Rui Costa lança plano para estimular doação de órgãos e realização de transplantes na Bahia

Rui Costa lança plano para estimular doação de órgãos e realização de transplantes na Bahia

Secretaria de Saúde do estado deve investir cerca de R$ 10 milhões

images

Com o objetivo de dar esperança de vida a quem precisa ser transplantado e reduzir custos do estado a médio e longo prazo, o governador Rui Costa lançou na manhã desta terça-feira (22) a Política Estadual de Transplante de Órgãos. De acordo com o secretário estadual de Saúde, Fábio Villas-Boas, nos últimos oito meses foram traçadas as metas de tirar a Bahia dos últimos lugares do ranking de transplantes no país.

Para quem não sabe, a Bahia está em último lugar no país em transplante de fígado e em penúltimo de rins, além de não realizar transplante de coração. De acordo com o secretário, 60% por cento dos rins doados na Bahia são disponibilizados para outros estados, assim como 30% dos fígados

“Queríamos eliminar todos os gargalos que impediam a alavancagem de transplantes no nosso estado. Gargalos técnicos e financeiros”, disse, estabelecendo quatro pilares para o plano: o primeiro é a Doação, cujo objetivo visa ampliar o número de doações, com programas e peças publicitárias; o segundo é a Captação, dando incentivo financeiro a equipes captadoras; o terceiro é o Transplante, também fornecendo apoio financeiro às equipes, estimulando ainda os hospitais a fazerem os transplantes.

 

“Precisamos estimular os hospitais a se tornarem referências. Hoje o hospital que realiza transplante tem prejuízo com o transplante. Precisamos incentivar”, acrescentou. O quarto pilar aponta para o pré e pós operatório. “Iremos entrevistar os familiares de todos os pacientes com morte encefálica detectada, para obter 50% de efetivação de doações. Esse número parece pequeno, mas em países desenvolvidos ele gira em torno de 60%”, finalizou.

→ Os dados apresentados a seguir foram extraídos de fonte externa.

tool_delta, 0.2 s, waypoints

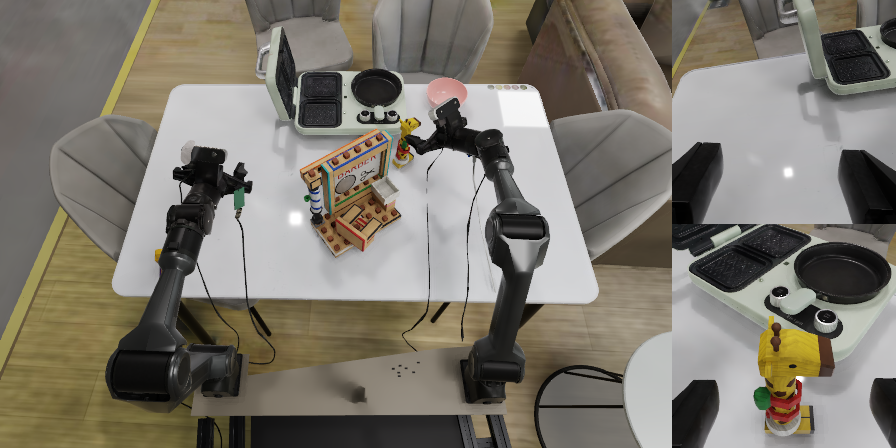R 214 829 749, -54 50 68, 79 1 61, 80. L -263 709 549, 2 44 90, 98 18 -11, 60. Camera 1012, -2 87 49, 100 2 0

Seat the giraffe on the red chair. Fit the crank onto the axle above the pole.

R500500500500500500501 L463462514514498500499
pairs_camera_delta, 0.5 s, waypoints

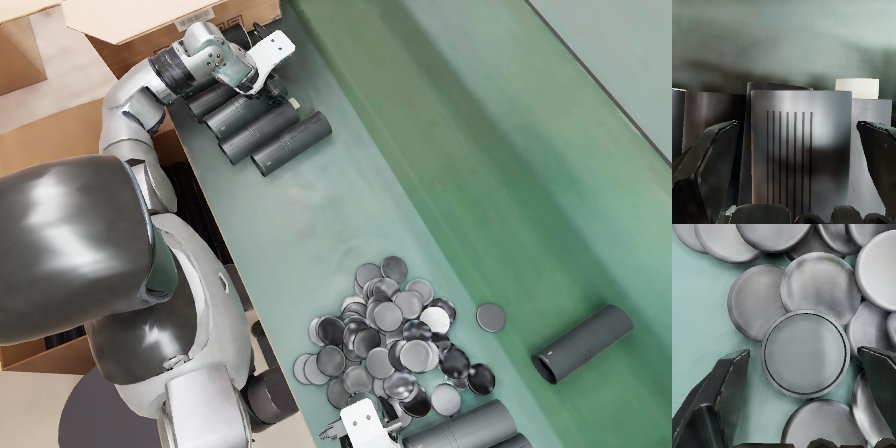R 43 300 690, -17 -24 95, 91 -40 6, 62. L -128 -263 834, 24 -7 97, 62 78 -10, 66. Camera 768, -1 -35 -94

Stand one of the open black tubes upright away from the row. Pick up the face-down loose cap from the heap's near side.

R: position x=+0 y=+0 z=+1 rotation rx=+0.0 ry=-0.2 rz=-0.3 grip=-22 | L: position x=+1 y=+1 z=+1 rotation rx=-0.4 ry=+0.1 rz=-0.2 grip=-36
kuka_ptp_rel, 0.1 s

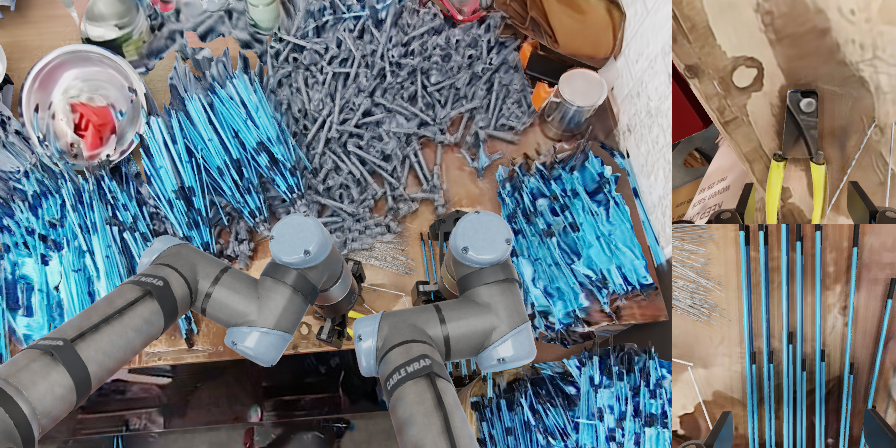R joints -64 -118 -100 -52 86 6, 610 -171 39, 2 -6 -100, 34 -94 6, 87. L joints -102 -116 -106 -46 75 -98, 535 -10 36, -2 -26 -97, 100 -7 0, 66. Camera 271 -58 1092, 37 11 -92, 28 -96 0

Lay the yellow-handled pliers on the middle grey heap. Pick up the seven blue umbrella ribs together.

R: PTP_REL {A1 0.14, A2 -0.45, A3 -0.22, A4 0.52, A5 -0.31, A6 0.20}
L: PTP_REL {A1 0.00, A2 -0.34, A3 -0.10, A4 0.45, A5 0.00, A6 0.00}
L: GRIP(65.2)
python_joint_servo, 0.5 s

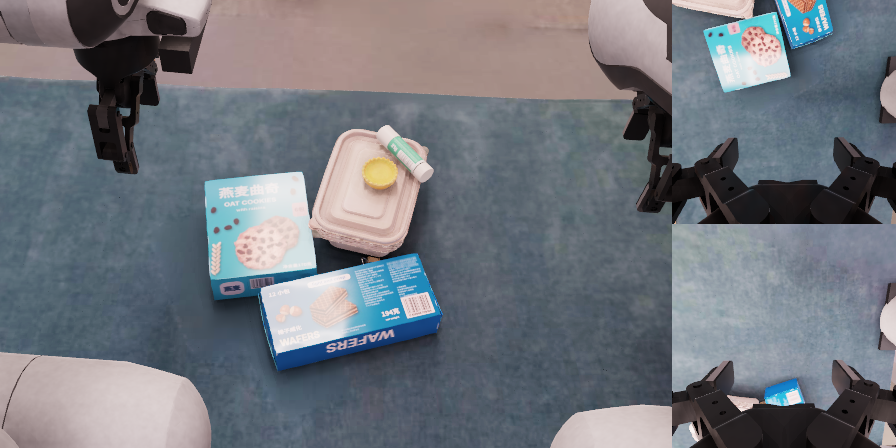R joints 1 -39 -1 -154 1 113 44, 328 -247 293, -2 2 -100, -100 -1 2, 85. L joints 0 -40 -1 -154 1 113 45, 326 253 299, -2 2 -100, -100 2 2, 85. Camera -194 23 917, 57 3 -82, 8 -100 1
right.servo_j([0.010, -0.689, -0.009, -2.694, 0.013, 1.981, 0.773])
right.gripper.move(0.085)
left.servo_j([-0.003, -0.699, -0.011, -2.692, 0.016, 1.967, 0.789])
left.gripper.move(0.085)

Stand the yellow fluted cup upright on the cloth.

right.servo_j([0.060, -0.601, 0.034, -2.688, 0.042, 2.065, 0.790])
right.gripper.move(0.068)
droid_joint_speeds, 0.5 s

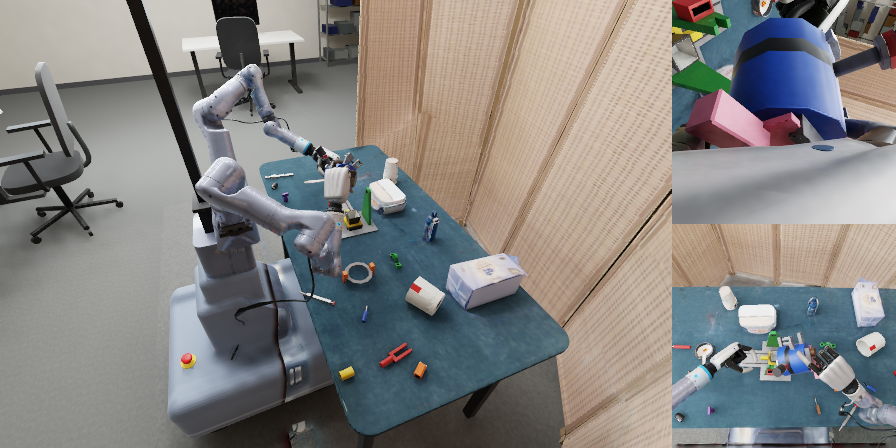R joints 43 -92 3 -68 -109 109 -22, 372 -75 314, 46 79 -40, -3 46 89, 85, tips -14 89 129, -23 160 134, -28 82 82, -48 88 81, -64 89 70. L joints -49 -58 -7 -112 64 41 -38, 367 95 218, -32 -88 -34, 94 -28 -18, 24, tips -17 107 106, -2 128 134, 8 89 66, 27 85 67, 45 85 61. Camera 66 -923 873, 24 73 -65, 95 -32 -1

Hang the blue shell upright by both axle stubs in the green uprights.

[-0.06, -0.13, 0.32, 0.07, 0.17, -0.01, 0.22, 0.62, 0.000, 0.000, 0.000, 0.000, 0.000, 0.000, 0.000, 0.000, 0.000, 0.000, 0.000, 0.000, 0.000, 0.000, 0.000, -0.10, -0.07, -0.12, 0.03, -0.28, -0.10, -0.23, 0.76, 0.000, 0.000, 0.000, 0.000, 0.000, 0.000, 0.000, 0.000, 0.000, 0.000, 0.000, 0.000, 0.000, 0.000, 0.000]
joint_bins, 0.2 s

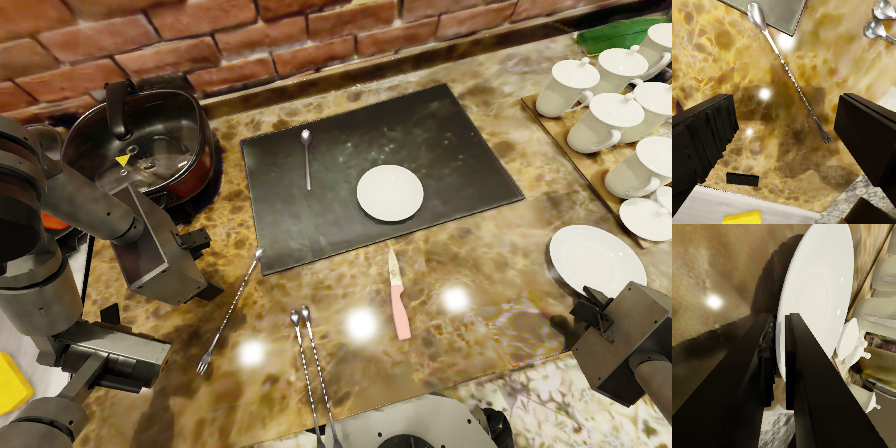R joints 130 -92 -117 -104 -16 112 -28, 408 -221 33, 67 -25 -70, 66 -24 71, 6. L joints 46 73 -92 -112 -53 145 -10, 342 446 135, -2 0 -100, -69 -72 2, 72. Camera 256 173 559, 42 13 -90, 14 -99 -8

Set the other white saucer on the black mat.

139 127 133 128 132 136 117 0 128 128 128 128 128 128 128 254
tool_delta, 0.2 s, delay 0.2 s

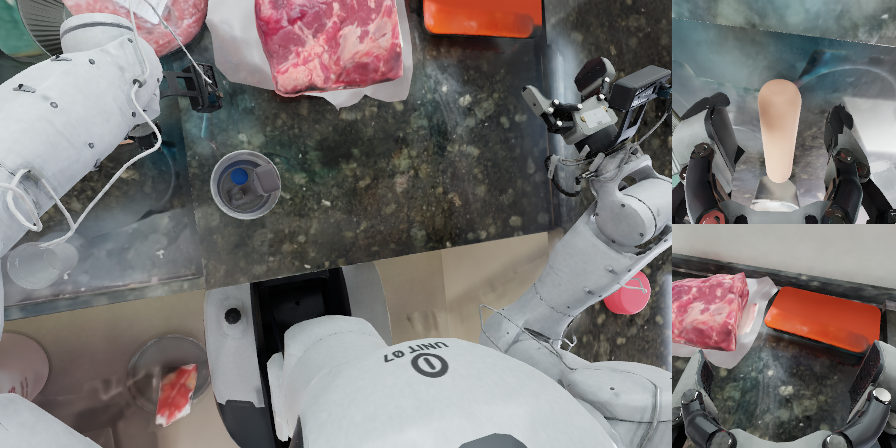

O governador Rui Costa (PT) destacou que o investimento de pouco mais de R$ 10 milhões que será feito pela Sesab, além de dar qualidade de vida a quem precisa de transplante, acabará retornando a médio e longo prazo para o próprio estado. “Um ano de diálise equivale ao valor do transplante”, disse.

“O recurso está curto. Esse ano todos sabem o que está acontecendo. A Bahia vive o pior ano dos últimos dez de arrecadação. Mas eu sou muito otimista e venci desafios que pareciam intransponíveis”, completou.